Sang lelaki mengulurkan tangannya ke arah Ciara, tetapi hanya dibalas dengan tatapan sinis dari mata gadis itu. Tampaknya Ciara sangat kesal atas insiden barusan, meskipun semua itu terjadi karena ulahnya yang berjalan tanpa melihat ke depan. Ciara pun bangkit sendiri tanpa bantuan si lelaki.


"Kamu gapapa Ciara? Ada yang luka? Kalau ada, biar saya bantu kamu ke UKS," tawar si pria.


"Gausah pak," ketus Ciara sambil membersihkan roknya yang sedikit kotor setelah terjatuh tadi.

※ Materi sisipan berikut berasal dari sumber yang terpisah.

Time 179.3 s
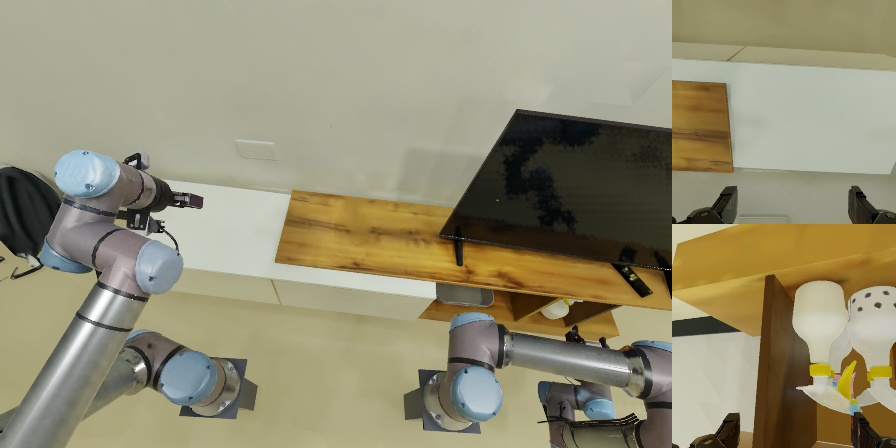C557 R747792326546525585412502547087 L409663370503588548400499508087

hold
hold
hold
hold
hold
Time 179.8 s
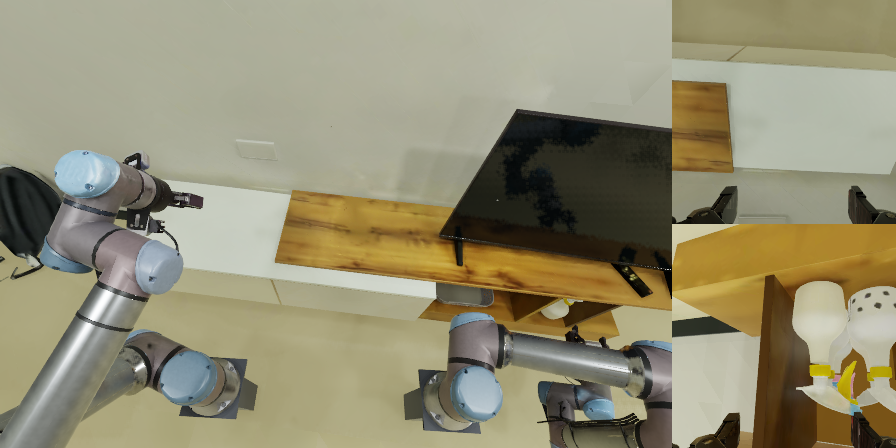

Benar saja yang barusan bertabrakan dengan Ciara adalah Terry, guru magang di sekolah itu yang juga merupakan mantan cowok dating online yang pernah ditemui Ciara sebelumnya. Maka dari itu, Ciara masih agak canggung saat bertatapan langsung dengan Terry disana.


"Kamu itu kenapa sih Ciara? Ada yang salah sama saya? Kok kayaknya kamu gak suka banget ketemu sama saya?" tanya Terry pada intinya.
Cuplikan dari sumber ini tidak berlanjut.